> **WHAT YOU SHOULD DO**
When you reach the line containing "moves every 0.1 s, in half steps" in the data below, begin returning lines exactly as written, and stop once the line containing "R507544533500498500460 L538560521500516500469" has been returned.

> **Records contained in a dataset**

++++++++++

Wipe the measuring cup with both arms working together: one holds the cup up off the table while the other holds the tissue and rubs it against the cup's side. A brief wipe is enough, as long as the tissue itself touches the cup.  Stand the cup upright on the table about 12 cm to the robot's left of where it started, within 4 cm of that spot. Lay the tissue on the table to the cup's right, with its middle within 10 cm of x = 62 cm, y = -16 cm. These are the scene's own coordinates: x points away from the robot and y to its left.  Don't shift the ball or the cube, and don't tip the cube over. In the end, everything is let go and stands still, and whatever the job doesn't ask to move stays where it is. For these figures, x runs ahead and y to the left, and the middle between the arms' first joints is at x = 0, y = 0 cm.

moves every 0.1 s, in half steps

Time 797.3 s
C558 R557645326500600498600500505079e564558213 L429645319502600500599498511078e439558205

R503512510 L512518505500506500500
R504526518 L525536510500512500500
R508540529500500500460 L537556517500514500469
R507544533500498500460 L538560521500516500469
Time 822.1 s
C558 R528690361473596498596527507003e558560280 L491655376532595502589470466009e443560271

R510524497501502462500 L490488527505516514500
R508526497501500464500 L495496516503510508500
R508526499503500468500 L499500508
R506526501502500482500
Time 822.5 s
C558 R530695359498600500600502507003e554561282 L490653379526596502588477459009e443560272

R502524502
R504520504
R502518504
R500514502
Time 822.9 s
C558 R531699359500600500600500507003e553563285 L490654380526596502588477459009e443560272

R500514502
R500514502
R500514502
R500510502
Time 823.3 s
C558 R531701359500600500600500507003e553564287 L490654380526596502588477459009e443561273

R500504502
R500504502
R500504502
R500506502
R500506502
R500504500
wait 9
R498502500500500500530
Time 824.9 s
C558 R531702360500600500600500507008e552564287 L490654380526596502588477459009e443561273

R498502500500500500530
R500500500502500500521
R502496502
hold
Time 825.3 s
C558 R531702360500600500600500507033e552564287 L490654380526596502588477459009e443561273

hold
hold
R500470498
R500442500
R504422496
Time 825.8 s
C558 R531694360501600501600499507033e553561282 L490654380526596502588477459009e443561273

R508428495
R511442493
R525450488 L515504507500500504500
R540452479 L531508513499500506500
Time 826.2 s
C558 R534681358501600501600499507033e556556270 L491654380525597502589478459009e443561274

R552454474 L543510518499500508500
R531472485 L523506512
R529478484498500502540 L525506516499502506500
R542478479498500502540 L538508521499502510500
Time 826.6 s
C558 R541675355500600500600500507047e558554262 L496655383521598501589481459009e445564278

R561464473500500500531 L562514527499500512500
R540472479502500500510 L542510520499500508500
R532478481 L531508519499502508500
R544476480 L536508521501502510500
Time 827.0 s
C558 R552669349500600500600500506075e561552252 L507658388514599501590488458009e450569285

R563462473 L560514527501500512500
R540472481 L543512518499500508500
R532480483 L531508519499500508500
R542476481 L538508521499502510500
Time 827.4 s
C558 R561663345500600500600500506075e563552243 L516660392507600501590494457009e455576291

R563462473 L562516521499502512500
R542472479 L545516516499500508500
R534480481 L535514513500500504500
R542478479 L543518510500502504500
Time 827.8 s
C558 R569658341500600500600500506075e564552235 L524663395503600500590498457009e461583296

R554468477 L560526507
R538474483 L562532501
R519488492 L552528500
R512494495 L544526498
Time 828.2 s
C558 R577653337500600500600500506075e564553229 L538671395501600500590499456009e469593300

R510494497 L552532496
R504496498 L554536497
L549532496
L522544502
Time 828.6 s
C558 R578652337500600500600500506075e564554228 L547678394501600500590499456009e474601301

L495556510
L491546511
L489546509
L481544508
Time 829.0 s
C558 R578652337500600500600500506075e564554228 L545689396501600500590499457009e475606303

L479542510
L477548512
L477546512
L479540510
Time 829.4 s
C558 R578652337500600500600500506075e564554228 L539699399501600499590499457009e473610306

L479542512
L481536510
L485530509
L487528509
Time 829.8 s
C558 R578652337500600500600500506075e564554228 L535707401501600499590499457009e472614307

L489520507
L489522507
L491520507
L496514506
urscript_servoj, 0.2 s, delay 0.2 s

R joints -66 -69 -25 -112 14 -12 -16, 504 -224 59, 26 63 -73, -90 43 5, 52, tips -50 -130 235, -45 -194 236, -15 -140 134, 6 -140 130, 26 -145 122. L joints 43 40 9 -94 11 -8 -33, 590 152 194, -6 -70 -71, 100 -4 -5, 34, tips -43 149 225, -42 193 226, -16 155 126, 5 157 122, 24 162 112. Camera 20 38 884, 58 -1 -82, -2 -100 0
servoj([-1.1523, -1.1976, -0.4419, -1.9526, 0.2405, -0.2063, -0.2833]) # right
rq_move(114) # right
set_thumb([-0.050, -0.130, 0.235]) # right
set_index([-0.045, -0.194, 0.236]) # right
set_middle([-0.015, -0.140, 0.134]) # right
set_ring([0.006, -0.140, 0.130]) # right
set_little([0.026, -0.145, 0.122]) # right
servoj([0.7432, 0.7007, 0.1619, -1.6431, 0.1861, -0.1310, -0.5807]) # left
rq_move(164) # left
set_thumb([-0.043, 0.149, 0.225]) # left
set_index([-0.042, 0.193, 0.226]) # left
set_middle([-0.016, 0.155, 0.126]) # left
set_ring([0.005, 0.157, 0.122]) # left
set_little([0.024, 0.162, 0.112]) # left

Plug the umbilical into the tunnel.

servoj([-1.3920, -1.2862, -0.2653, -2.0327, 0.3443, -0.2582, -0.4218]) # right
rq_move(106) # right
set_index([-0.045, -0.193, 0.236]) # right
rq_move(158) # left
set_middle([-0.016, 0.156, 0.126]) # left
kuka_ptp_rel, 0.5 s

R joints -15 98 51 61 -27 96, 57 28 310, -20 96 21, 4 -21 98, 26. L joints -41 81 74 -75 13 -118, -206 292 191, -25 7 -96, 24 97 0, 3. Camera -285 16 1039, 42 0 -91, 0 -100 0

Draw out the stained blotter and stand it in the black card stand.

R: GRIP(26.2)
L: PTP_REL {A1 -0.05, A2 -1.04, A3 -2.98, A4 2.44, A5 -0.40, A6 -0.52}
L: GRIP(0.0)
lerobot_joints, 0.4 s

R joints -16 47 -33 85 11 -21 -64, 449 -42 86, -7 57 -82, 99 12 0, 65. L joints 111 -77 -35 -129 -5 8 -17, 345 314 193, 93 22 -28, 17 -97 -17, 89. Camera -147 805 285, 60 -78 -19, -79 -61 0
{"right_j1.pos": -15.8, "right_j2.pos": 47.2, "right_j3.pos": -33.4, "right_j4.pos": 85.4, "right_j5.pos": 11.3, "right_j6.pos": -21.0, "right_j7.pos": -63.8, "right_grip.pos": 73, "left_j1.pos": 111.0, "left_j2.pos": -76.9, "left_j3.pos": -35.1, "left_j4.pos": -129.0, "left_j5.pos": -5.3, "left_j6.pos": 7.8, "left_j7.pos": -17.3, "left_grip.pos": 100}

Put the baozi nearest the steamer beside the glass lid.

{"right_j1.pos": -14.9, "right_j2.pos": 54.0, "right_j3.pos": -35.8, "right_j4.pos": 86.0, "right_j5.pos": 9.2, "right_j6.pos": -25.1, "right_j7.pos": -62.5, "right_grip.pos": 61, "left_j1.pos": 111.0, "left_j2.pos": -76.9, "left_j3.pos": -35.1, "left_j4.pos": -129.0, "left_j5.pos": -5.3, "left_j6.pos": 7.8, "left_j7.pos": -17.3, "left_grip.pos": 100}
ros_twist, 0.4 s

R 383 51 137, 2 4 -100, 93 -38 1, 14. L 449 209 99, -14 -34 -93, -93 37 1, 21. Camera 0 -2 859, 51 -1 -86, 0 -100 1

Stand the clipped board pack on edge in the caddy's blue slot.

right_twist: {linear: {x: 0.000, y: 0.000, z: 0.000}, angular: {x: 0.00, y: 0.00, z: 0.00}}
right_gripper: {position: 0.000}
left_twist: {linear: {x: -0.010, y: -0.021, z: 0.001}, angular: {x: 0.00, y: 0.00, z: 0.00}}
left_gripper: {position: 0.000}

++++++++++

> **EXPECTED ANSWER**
moves every 0.1 s, in half steps

Time 797.3 s
C558 R557645326500600498600500505079e564558213 L429645319502600500599498511078e439558205

R503512510 L512518505500506500500
R504526518 L525536510500512500500
R508540529500500500460 L537556517500514500469
R507544533500498500460 L538560521500516500469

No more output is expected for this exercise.